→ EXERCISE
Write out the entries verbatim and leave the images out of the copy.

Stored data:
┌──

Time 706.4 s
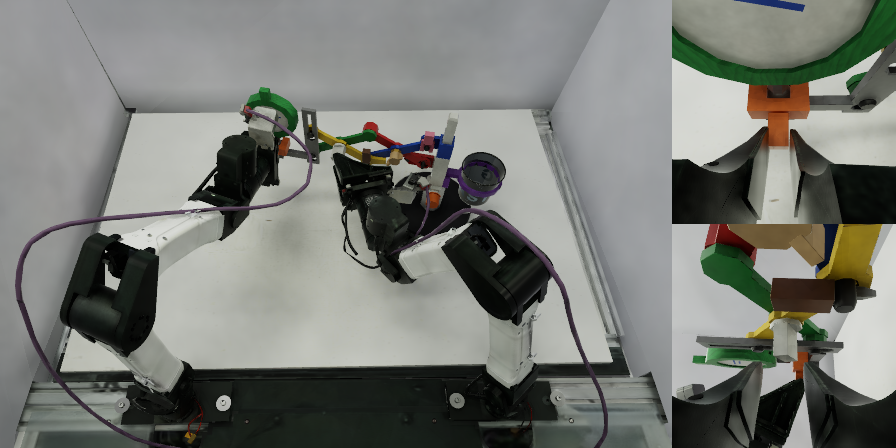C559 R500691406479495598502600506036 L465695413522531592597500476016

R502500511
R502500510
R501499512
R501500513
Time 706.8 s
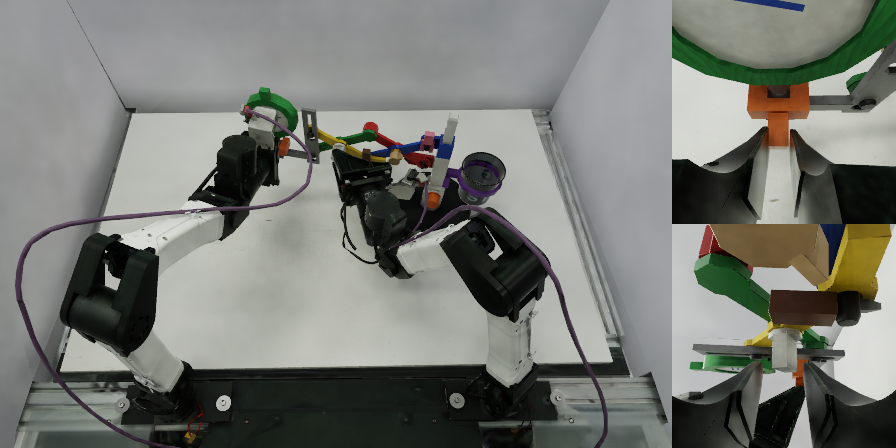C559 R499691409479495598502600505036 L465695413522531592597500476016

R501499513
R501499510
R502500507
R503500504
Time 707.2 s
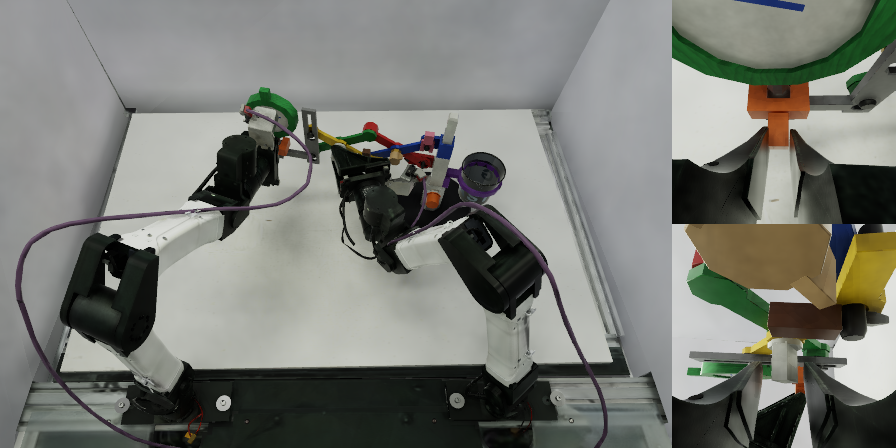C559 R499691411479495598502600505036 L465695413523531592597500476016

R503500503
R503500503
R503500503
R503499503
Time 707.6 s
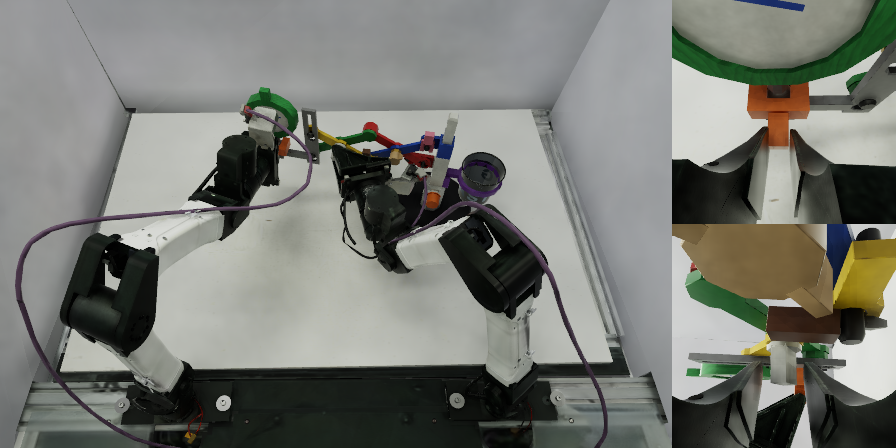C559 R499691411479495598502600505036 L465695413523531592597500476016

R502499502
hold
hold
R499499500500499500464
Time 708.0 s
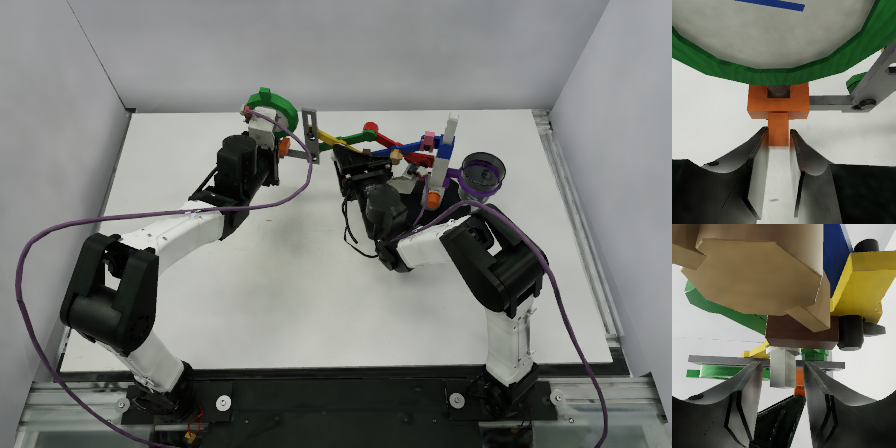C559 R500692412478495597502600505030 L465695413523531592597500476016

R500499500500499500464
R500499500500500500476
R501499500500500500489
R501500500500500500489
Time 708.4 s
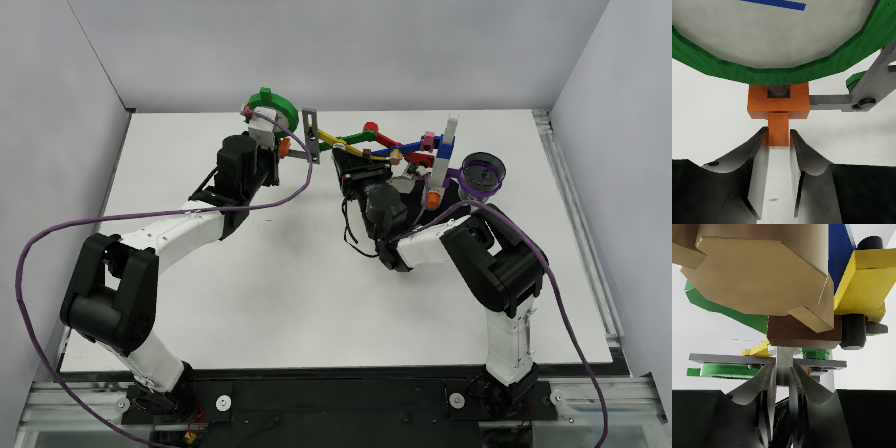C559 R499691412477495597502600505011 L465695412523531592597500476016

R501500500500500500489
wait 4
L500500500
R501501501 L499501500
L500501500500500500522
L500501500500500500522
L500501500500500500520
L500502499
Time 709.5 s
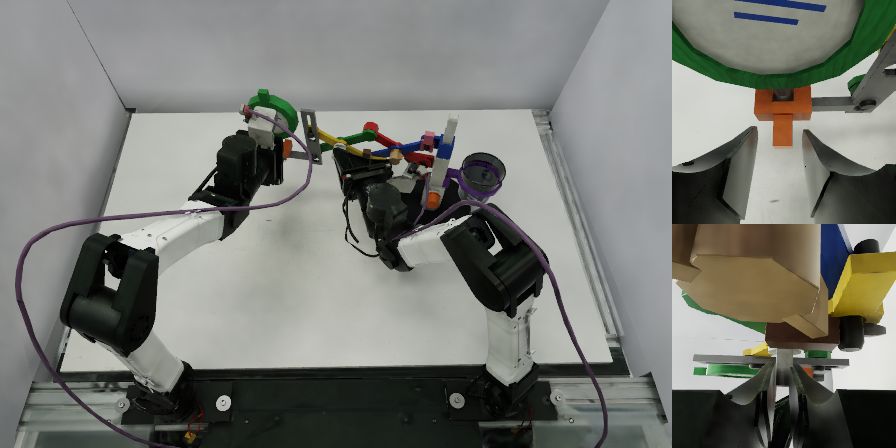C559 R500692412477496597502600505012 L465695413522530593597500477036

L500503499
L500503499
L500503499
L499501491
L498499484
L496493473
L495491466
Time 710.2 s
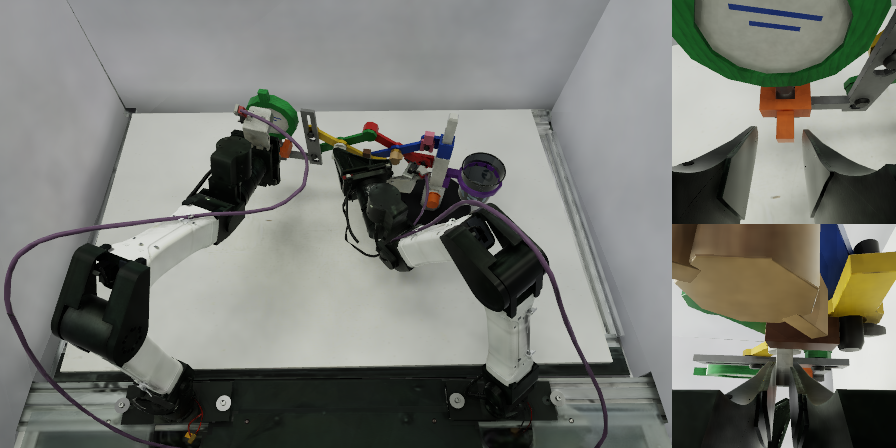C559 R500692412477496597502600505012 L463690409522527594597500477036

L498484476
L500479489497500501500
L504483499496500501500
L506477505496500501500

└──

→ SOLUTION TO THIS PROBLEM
Time 706.4 s
C559 R500691406479495598502600506036 L465695413522531592597500476016

R502500511
R502500510
R501499512
R501500513
Time 706.8 s
C559 R499691409479495598502600505036 L465695413522531592597500476016

R501499513
R501499510
R502500507
R503500504
Time 707.2 s
C559 R499691411479495598502600505036 L465695413523531592597500476016

R503500503
R503500503
R503500503
R503499503
Time 707.6 s
C559 R499691411479495598502600505036 L465695413523531592597500476016

R502499502
hold
hold
R499499500500499500464
Time 708.0 s
C559 R500692412478495597502600505030 L465695413523531592597500476016

R500499500500499500464
R500499500500500500476
R501499500500500500489
R501500500500500500489
Time 708.4 s
C559 R499691412477495597502600505011 L465695412523531592597500476016

R501500500500500500489
wait 4
L500500500
R501501501 L499501500
L500501500500500500522
L500501500500500500522
L500501500500500500520
L500502499
Time 709.5 s
C559 R500692412477496597502600505012 L465695413522530593597500477036

L500503499
L500503499
L500503499
L499501491
L498499484
L496493473
L495491466
Time 710.2 s
C559 R500692412477496597502600505012 L463690409522527594597500477036

L498484476
L500479489497500501500
L504483499496500501500
L506477505496500501500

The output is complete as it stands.